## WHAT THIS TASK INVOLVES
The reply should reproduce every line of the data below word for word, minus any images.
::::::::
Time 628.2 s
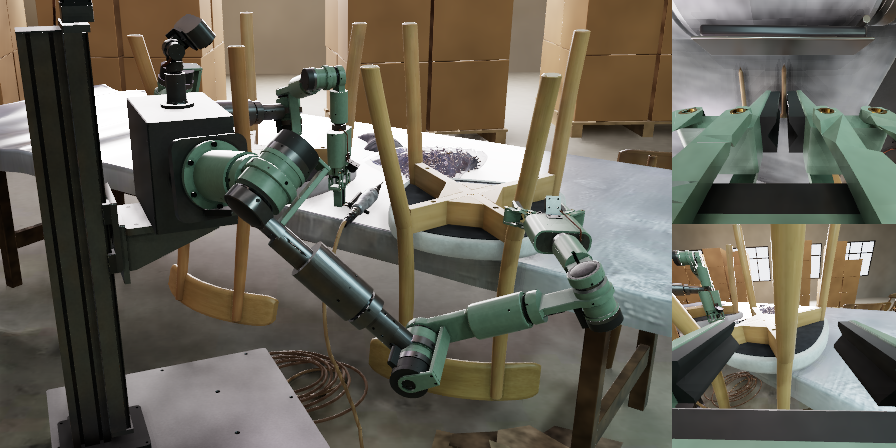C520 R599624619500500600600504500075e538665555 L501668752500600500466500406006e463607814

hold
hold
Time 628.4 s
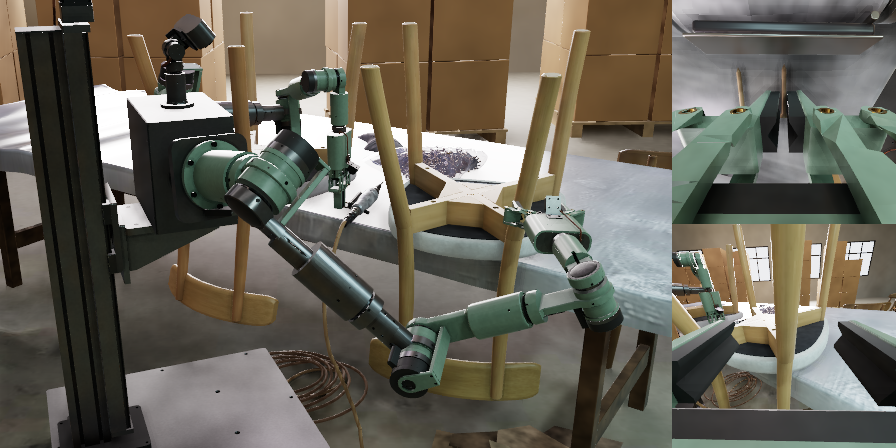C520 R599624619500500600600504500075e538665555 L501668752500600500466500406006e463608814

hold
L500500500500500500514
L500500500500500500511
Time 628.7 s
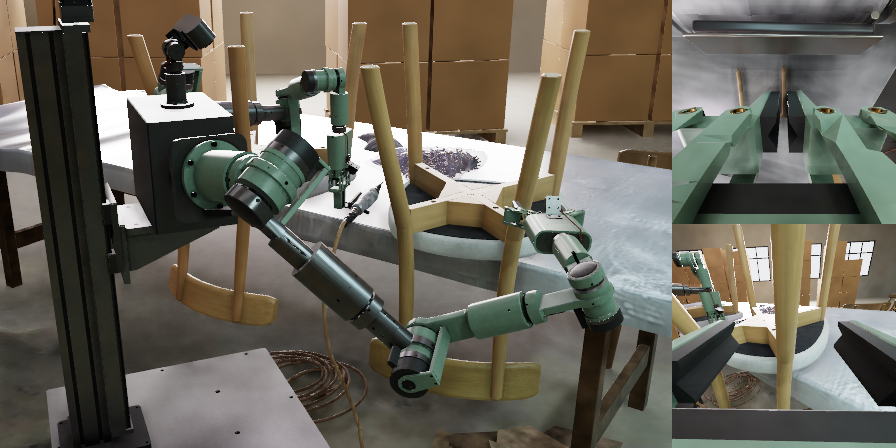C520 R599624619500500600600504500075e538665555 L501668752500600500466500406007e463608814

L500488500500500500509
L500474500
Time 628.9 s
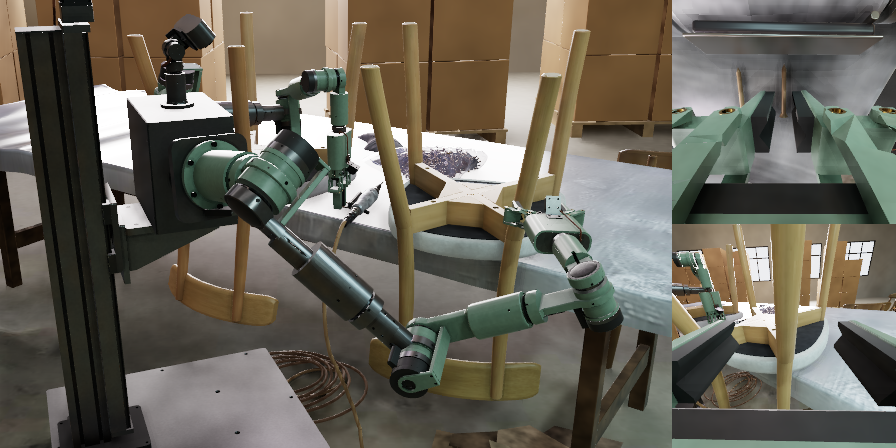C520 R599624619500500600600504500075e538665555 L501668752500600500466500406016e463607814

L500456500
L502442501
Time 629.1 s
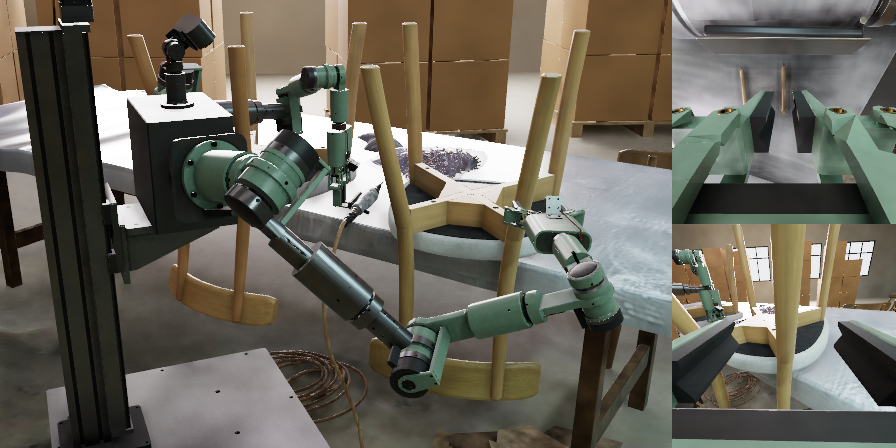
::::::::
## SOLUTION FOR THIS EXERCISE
Time 628.2 s
C520 R599624619500500600600504500075e538665555 L501668752500600500466500406006e463607814

hold
hold
Time 628.4 s
C520 R599624619500500600600504500075e538665555 L501668752500600500466500406006e463608814

hold
L500500500500500500514
L500500500500500500511
Time 628.7 s
C520 R599624619500500600600504500075e538665555 L501668752500600500466500406007e463608814

L500488500500500500509
L500474500
Time 628.9 s
C520 R599624619500500600600504500075e538665555 L501668752500600500466500406016e463607814

L500456500
L502442501
Time 629.1 s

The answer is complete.